‘In het politieke veld vallen de meesten terug op primitieve redeneringen en op vooroordelen die zij in het dagelijks leven als infantiel zouden beschouwen’, aldus Schumpeter. Die vooroordelen voorspellen weinig goeds voor liberalen, want de sterkste vooroordelen vind je rond de kernboodschap van het liberalisme: individuele vrijheid, vrije markt en een geloof in de toekomst.

Voor liberalen is de individuele vrijheid nog steeds het hoogste goed. Mensen moeten zelf keuzes kunnen maken en hun leven organiseren volgens hun eigen inzichten. Daarvoor staan de fundamentele rechten en vrijheden in het liberalisme centraal. Het behoeft geen betoog dat de overheid en vele maatschappelijke organisaties nog steeds een paternalistische rol op zich willen nemen. Denken we maar aan het pleidooi tegen individualisme van Wouter Beke of de pleidooien van geloofsgroepen tegen de emancipatie van de vrouw. Dat liberalen ook vandaag vechten tegen alle vormen van onvrijheid is een evidentie.

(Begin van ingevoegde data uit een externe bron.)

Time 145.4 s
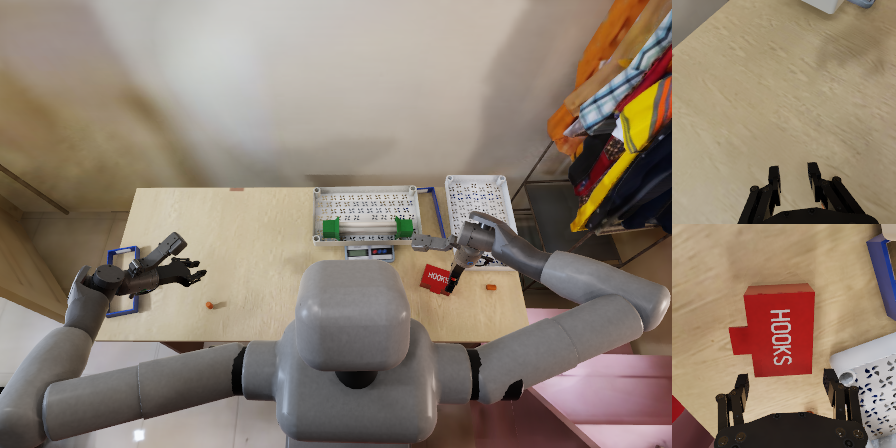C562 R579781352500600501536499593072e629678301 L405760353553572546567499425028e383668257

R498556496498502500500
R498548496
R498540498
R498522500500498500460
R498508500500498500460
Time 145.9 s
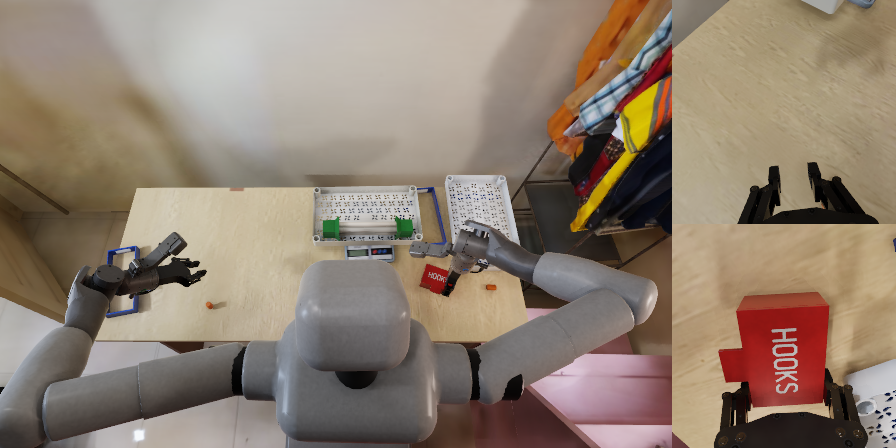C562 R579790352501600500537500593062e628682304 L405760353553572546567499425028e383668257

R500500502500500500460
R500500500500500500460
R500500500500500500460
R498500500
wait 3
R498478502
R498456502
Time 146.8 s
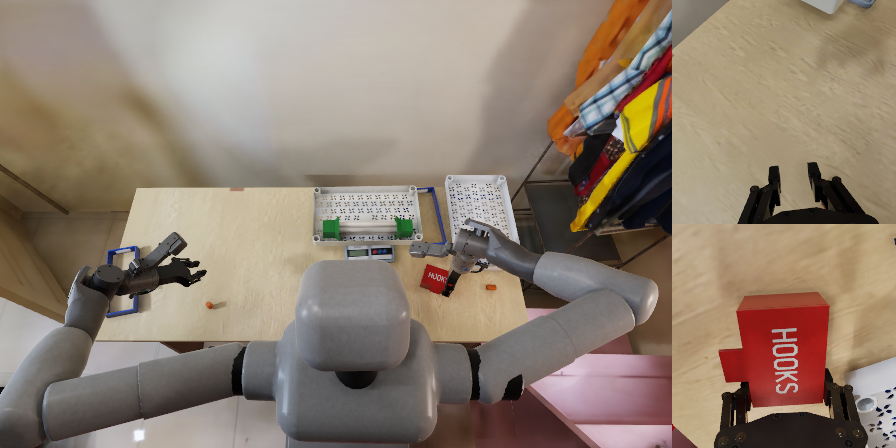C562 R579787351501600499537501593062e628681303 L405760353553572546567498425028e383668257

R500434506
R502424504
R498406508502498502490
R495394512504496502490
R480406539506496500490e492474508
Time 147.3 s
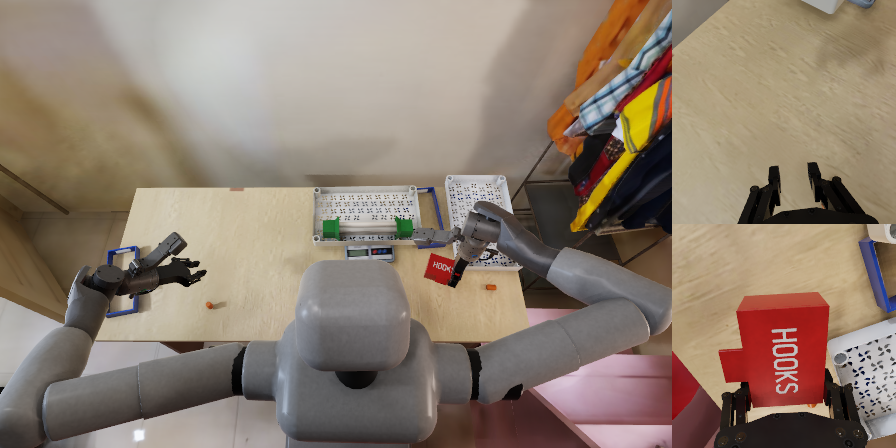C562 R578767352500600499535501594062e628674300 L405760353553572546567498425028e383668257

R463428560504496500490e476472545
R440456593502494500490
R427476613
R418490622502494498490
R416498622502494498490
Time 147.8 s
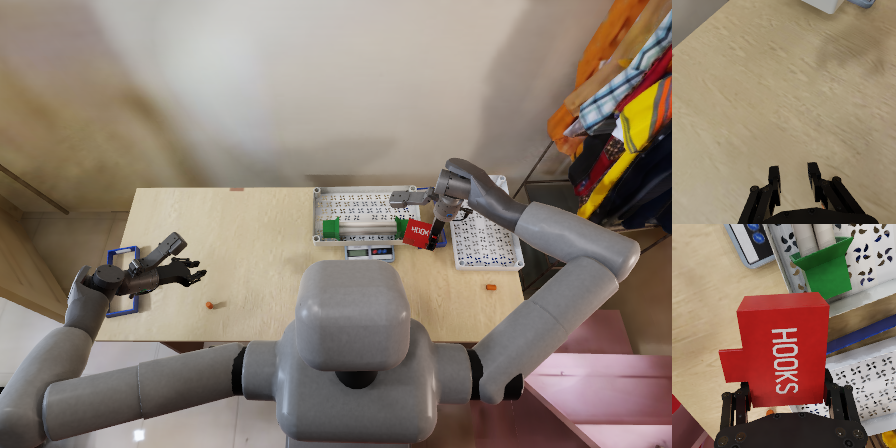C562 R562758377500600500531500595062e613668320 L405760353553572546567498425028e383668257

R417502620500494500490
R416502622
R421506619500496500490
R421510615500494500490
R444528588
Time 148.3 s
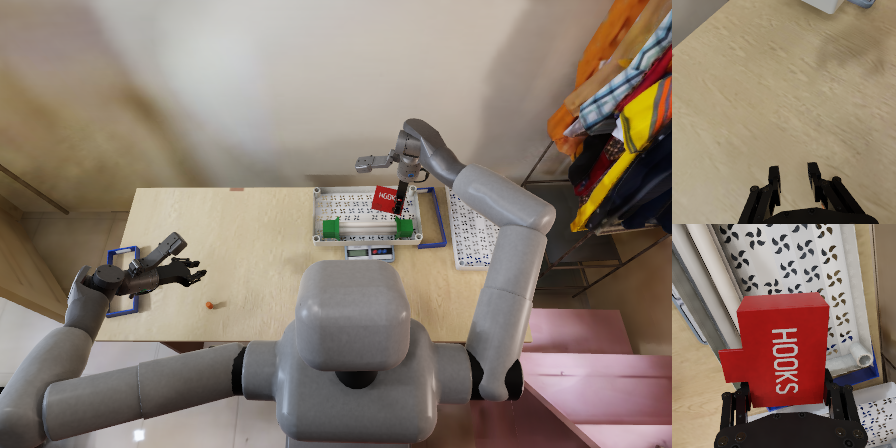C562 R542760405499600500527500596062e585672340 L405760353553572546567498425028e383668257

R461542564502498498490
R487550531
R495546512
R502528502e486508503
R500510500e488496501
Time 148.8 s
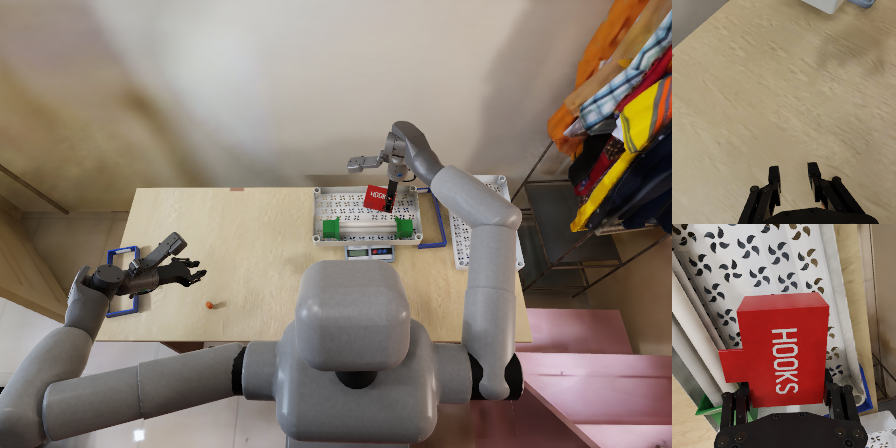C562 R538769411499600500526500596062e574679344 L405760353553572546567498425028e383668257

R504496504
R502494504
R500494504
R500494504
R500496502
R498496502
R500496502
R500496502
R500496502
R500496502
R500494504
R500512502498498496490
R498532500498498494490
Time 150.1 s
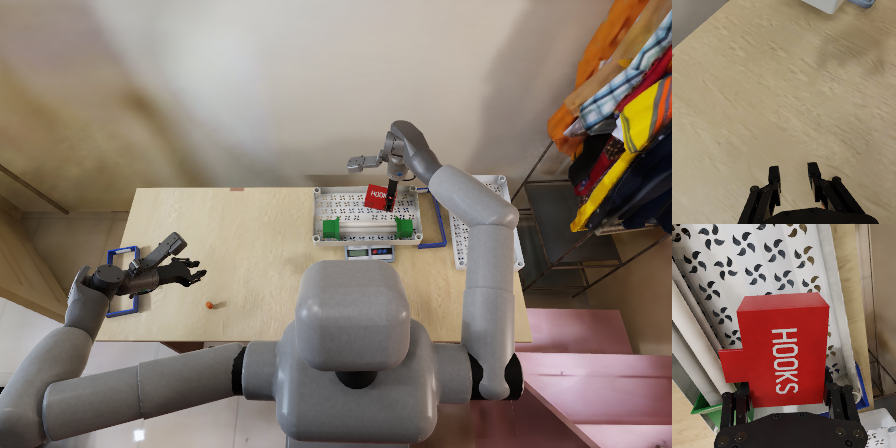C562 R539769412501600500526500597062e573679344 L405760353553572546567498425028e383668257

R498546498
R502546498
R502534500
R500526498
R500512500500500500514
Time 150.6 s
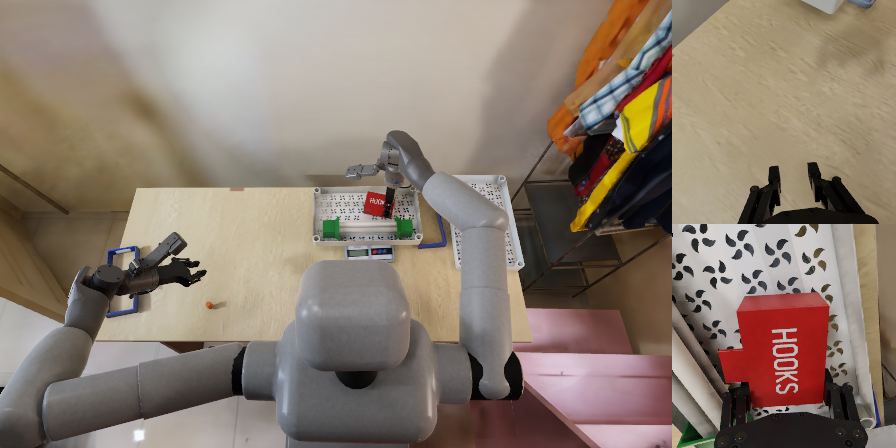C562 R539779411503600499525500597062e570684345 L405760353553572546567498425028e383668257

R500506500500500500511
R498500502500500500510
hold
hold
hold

Een tweede vooroordeel, eeuwenoud en vandaag springlevend, is dat tegen de vrije markt. Aanvallen tegen ondernemers – hebzucht, eigenbelang – zijn vandaag niet in aantal afgenomen, zeker niet na de crisis op de wereldwijde financiële markten en de stijgende voedsel- en energieprijzen. De onzichtbare hand, zo uitmuntend beschreven door Adam Smith, blijft voor de meeste mensen contra-intuïtief. Het blijft moeilijk te aanvaarden dat door het eigen belang te dienen het algemeen belang versterkt kan worden. Liberalen geloven sterk in de weldaden van de markt. Desondanks beseffen we dat diezelfde markt, net zoals een overheid, niet altijd perfect werkt.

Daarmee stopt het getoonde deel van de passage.